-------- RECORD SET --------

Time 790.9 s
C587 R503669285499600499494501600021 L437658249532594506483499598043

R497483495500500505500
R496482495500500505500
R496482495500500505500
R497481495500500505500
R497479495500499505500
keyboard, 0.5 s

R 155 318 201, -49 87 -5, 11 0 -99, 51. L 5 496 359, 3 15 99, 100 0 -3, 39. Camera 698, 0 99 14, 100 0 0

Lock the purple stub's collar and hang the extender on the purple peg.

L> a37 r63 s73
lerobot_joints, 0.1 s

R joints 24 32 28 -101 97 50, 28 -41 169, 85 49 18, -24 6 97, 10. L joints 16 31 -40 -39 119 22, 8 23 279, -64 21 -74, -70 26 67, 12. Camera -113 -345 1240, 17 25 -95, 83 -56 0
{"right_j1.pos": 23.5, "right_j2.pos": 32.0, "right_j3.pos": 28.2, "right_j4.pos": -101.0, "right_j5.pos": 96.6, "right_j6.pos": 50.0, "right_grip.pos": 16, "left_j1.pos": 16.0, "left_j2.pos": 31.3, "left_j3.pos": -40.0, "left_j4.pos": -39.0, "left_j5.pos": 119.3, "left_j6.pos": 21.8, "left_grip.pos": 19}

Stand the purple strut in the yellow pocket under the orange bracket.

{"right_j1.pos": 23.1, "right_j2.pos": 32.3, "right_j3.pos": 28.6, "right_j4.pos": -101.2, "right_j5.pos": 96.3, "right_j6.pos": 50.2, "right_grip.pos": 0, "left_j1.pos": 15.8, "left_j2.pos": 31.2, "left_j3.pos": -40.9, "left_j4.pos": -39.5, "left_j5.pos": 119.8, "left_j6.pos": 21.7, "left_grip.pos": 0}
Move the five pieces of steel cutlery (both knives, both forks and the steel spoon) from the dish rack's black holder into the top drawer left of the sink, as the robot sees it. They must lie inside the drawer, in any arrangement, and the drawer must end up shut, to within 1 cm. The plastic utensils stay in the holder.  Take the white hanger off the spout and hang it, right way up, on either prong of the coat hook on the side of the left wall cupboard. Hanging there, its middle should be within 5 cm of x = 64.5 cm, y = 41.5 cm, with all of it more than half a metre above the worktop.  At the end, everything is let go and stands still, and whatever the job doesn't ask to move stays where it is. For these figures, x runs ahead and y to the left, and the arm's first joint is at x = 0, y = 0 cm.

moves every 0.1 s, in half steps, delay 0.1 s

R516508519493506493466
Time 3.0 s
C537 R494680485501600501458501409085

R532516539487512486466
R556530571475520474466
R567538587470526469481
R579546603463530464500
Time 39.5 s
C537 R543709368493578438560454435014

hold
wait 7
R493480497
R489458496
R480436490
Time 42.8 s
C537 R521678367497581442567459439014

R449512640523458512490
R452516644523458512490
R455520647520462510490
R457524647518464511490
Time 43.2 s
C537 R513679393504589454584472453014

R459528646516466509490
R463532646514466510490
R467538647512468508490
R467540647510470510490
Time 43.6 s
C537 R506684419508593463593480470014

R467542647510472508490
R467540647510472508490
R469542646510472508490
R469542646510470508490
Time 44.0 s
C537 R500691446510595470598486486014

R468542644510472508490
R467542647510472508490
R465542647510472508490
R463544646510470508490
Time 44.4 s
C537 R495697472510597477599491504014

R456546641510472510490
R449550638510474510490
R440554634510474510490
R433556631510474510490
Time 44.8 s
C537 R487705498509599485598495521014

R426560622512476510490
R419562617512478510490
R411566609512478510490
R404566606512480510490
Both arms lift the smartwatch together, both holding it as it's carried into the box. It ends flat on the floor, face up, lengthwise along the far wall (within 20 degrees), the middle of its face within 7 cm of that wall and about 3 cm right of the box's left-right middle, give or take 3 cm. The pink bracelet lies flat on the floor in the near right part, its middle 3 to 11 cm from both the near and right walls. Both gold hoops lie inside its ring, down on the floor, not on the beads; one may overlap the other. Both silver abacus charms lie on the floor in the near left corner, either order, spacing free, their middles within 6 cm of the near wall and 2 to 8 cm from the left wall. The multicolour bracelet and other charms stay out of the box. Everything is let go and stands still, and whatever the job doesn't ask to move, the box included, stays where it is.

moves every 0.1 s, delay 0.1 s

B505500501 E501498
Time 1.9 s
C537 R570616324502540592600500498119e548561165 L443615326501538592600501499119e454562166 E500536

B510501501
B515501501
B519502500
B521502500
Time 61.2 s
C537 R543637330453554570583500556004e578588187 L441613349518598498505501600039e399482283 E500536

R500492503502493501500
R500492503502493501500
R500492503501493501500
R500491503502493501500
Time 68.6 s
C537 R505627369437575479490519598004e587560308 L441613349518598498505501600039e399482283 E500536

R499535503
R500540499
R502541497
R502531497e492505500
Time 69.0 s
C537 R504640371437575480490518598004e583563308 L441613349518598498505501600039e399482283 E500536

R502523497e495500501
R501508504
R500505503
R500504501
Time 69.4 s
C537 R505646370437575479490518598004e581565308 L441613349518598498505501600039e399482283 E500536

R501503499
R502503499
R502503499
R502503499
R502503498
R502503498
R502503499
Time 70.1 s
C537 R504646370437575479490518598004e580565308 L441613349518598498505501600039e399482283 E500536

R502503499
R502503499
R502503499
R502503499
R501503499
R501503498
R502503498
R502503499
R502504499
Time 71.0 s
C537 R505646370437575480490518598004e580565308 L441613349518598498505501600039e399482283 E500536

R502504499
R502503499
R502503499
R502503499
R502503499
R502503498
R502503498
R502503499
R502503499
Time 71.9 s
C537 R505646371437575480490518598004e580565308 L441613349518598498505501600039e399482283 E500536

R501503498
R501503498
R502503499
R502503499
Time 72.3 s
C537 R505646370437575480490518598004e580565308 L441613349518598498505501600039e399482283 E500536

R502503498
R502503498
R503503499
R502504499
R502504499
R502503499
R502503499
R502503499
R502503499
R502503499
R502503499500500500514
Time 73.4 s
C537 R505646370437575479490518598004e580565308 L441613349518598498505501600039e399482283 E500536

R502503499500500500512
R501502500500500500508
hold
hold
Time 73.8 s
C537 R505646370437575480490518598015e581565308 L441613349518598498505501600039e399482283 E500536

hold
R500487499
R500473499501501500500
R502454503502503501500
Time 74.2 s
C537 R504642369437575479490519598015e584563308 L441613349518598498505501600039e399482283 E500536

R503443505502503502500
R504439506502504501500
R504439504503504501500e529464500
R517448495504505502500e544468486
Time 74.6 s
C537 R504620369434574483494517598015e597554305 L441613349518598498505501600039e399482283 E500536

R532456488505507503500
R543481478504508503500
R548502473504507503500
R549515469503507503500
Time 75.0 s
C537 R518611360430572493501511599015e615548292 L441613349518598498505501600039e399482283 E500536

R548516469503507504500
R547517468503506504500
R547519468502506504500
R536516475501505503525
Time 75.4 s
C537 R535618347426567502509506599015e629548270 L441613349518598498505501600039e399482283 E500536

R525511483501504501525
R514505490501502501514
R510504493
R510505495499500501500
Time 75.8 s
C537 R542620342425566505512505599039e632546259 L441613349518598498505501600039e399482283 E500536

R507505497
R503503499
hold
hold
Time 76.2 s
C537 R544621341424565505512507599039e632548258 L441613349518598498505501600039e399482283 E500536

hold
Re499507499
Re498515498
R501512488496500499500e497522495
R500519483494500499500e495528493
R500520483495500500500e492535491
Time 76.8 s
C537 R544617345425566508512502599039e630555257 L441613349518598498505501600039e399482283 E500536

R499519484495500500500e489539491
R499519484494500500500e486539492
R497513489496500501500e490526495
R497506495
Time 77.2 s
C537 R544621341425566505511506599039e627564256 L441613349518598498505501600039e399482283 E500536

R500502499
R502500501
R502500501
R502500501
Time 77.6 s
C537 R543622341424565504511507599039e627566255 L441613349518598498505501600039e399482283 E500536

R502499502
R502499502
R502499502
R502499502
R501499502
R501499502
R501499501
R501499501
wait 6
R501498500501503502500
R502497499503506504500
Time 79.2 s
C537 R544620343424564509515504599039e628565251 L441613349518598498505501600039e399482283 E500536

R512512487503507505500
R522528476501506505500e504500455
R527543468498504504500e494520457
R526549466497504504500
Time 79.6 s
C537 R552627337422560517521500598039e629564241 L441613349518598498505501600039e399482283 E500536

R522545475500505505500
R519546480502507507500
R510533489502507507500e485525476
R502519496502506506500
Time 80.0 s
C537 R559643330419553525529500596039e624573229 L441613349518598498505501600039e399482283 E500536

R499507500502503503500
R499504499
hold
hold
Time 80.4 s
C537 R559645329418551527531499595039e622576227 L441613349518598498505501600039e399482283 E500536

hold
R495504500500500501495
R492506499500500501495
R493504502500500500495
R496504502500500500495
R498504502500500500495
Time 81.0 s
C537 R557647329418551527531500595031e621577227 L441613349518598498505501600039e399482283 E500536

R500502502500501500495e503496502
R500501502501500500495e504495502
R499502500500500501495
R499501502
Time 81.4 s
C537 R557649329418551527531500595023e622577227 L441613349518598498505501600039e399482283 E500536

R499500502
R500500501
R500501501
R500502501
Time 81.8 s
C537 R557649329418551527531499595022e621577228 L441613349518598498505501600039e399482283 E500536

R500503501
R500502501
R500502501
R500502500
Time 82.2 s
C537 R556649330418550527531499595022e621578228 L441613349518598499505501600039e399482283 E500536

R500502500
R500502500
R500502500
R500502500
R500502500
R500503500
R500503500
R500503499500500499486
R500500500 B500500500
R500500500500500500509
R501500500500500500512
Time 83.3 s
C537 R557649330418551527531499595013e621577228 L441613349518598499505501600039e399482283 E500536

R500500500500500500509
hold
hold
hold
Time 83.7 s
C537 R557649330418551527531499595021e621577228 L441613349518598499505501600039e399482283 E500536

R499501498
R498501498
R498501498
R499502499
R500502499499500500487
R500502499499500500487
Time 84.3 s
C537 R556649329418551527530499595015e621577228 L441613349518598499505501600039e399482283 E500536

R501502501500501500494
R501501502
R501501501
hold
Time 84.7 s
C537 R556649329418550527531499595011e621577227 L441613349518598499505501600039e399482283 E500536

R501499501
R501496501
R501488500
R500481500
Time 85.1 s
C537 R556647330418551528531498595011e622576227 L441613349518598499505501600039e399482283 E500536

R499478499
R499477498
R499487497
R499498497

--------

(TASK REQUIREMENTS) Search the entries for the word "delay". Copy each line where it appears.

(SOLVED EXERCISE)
moves every 0.1 s, in half steps, delay 0.1 s
moves every 0.1 s, delay 0.1 s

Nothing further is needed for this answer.